The book is notable for its uniformly negative reception, selling only 18 copies in its first week of release. Among its negative reviews were from Sam Leith in The Daily Telegraph, who wrote, "And I honestly wish I didn't have to say this, because it feels like kicking a man when he is down... but, really, it's terrible. Human sympathy strains in one direction; critical judgment the other. Terrible, terrible, terrible". John Sutherland, the Northcliffe Professor of English literature at University College London, said "IDS has as much chance of doing a Winston Churchill as Rapper Tony Benn has of going quadruple platinum". For The Guardian, Peter Preston said, "His prose ranges from lumpen to beserkly lush... the plotting is full of clumsy clotting".

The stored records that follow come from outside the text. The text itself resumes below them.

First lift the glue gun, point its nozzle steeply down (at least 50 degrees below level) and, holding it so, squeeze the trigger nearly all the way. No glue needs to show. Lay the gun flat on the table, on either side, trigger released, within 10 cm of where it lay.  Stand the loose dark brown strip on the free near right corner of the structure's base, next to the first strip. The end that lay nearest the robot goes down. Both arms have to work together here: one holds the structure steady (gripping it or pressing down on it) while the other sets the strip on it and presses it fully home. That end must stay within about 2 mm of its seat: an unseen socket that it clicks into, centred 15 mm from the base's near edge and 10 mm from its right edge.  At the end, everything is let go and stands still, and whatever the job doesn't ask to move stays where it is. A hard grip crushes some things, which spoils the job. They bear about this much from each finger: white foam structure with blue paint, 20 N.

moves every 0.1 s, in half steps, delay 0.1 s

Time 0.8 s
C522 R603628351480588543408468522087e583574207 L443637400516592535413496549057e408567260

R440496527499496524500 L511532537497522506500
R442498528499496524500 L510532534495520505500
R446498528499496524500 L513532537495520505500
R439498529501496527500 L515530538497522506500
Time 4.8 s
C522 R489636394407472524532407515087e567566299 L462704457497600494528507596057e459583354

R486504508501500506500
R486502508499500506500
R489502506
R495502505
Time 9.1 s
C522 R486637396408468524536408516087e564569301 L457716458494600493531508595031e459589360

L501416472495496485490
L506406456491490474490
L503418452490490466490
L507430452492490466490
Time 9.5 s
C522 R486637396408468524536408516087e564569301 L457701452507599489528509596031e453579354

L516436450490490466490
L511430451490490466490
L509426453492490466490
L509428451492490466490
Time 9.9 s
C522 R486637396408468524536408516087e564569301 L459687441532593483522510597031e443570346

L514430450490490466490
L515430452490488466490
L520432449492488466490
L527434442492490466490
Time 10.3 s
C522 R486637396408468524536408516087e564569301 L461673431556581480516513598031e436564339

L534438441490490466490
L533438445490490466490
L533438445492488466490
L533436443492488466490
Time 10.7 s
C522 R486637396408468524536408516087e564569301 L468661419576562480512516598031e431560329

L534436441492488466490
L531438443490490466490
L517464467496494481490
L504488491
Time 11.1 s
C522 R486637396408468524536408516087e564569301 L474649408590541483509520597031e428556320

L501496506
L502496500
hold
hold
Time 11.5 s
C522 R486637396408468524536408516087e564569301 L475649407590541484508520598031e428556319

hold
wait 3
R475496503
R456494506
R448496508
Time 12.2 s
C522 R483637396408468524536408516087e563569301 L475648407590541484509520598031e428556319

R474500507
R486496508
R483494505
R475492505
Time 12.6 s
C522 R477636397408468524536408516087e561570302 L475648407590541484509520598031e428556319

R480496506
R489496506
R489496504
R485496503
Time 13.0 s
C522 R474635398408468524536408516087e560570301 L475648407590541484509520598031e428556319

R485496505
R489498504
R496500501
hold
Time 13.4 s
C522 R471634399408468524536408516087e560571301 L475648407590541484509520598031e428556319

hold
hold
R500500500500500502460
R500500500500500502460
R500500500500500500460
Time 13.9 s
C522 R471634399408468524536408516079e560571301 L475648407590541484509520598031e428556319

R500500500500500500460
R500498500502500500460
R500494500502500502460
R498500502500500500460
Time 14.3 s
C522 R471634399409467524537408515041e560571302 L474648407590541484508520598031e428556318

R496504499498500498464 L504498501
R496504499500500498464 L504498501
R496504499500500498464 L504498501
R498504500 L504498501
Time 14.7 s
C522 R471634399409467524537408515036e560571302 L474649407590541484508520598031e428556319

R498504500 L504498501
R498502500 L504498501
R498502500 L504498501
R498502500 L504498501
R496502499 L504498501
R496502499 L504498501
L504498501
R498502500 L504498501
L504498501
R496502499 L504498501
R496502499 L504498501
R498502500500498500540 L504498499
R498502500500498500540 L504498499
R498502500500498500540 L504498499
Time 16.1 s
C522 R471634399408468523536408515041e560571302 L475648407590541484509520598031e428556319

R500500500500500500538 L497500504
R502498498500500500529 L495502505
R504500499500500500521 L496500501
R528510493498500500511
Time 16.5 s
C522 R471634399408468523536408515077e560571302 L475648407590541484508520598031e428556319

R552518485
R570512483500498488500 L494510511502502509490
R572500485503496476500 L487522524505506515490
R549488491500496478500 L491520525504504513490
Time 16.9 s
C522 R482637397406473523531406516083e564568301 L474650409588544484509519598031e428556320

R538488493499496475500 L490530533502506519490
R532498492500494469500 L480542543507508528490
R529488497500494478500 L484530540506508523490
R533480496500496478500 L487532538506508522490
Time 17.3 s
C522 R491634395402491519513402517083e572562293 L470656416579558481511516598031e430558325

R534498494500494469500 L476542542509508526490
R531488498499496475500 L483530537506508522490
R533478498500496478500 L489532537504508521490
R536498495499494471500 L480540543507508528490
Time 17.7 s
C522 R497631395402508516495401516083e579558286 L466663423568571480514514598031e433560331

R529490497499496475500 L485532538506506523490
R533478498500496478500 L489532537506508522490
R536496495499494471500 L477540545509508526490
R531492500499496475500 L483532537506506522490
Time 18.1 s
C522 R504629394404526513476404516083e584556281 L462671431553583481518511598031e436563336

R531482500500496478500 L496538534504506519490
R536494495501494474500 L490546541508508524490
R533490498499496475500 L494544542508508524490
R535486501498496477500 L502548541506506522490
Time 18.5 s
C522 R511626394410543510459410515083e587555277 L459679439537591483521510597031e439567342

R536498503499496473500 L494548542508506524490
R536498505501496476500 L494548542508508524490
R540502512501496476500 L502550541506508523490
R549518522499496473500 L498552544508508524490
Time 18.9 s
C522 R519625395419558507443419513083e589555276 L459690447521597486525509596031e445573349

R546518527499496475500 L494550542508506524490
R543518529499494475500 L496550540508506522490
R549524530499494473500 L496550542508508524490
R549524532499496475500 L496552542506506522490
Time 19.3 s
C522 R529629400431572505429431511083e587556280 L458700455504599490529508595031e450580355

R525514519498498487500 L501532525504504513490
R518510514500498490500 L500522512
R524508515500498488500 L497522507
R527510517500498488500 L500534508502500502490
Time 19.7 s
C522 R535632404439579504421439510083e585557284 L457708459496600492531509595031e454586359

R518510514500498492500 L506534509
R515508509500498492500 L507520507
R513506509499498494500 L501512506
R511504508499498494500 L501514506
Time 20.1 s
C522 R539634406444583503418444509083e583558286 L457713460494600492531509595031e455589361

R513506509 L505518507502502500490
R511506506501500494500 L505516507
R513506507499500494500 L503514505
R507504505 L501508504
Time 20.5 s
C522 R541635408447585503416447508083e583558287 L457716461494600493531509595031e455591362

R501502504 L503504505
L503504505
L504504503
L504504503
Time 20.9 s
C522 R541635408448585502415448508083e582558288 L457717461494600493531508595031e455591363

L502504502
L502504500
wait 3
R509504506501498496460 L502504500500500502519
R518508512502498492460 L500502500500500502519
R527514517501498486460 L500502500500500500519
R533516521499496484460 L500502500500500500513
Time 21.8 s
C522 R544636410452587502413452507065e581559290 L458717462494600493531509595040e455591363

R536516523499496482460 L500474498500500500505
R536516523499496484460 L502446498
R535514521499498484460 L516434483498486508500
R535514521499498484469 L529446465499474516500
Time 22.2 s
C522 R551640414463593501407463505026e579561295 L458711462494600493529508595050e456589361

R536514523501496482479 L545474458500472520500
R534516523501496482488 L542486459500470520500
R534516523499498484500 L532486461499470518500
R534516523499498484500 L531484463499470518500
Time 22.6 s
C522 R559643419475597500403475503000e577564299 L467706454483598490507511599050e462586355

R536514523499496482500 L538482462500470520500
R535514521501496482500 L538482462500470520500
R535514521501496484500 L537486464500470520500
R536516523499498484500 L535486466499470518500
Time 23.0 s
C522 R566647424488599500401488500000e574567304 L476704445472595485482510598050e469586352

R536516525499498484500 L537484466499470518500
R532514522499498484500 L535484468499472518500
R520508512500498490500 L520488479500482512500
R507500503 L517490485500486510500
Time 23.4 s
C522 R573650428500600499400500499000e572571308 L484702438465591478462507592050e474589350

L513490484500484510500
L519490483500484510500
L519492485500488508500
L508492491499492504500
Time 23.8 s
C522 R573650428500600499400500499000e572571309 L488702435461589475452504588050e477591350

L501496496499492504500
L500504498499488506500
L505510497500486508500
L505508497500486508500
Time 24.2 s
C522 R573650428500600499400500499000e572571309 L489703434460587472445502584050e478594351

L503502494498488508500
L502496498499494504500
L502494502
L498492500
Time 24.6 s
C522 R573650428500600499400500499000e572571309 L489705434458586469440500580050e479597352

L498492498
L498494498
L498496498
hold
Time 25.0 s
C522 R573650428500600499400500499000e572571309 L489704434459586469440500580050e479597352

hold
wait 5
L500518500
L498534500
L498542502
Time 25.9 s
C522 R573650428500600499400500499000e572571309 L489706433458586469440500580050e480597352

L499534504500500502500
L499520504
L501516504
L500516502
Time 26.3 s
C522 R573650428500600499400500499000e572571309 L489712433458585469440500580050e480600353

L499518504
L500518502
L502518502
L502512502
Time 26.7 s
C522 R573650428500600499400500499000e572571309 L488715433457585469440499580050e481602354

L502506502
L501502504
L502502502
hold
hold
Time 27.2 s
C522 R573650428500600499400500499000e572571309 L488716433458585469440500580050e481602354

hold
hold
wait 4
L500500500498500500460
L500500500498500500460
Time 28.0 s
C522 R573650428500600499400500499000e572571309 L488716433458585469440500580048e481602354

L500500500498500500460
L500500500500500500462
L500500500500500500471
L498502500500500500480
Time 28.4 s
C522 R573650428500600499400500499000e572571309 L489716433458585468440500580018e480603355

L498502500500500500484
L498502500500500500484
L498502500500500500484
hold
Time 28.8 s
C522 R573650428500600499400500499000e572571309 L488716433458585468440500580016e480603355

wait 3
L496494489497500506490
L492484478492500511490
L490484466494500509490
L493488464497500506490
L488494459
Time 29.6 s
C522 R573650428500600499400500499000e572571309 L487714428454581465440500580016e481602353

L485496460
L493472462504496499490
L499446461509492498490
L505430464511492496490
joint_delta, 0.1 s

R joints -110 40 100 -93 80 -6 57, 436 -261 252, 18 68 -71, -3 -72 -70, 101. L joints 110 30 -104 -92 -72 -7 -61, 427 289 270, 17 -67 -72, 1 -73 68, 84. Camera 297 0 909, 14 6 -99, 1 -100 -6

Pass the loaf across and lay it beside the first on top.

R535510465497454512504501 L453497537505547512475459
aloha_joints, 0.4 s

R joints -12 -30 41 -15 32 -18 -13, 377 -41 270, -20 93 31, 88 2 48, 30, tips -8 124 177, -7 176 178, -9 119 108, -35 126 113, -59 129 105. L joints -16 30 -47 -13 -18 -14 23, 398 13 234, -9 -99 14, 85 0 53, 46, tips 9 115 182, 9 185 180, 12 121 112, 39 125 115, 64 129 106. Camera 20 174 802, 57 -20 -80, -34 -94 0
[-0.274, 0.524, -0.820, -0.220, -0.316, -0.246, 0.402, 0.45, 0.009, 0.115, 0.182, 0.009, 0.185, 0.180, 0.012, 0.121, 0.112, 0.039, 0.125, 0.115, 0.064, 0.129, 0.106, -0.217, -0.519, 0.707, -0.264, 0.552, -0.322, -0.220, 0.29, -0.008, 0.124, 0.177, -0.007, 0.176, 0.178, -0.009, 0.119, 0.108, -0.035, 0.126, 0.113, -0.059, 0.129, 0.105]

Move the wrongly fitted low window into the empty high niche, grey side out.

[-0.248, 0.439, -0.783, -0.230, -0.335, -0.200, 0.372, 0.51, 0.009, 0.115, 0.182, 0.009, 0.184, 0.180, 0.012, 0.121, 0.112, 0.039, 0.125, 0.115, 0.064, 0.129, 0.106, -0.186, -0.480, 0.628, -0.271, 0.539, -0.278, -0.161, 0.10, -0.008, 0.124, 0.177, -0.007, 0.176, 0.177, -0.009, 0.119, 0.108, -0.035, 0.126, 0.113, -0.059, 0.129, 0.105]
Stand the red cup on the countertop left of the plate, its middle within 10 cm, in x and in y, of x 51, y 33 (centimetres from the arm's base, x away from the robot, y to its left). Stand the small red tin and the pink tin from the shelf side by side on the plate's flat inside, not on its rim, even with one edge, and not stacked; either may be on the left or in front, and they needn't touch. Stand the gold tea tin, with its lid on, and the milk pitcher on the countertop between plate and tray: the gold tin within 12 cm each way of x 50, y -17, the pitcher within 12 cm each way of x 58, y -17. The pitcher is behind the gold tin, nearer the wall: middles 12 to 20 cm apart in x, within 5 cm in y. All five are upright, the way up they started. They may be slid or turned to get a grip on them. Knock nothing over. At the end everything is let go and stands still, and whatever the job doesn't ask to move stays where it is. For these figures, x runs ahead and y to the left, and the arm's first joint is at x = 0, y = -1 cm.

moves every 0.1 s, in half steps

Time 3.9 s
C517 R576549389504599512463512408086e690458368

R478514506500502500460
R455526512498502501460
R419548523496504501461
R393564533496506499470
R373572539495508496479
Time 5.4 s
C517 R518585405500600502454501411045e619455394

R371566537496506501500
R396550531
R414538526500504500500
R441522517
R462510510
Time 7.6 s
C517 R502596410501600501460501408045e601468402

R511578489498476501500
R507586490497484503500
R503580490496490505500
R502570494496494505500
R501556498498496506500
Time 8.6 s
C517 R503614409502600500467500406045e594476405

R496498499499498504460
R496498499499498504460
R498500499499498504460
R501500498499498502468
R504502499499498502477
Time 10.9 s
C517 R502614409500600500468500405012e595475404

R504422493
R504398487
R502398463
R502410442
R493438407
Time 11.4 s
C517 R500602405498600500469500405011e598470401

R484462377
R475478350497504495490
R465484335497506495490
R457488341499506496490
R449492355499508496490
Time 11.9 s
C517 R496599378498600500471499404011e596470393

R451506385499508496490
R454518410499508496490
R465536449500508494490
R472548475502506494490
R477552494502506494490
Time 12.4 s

Two of Smith's Conservative colleagues who had also written novels, Edwina Currie and Ann Widdecombe, commented on the book, with Currie saying, "It's not exactly Tolstoy, is it?" and Widdecombe offering limited praise, calling the novel "scarcely the greatest literature of all time but as a thriller and easy read it will while away a plane journey (or, at 400-plus pages, a couple of plane journeys) perfectly pleasantly...the dialogue is severely cliché-ridden but people do have a habit of talking in clichés".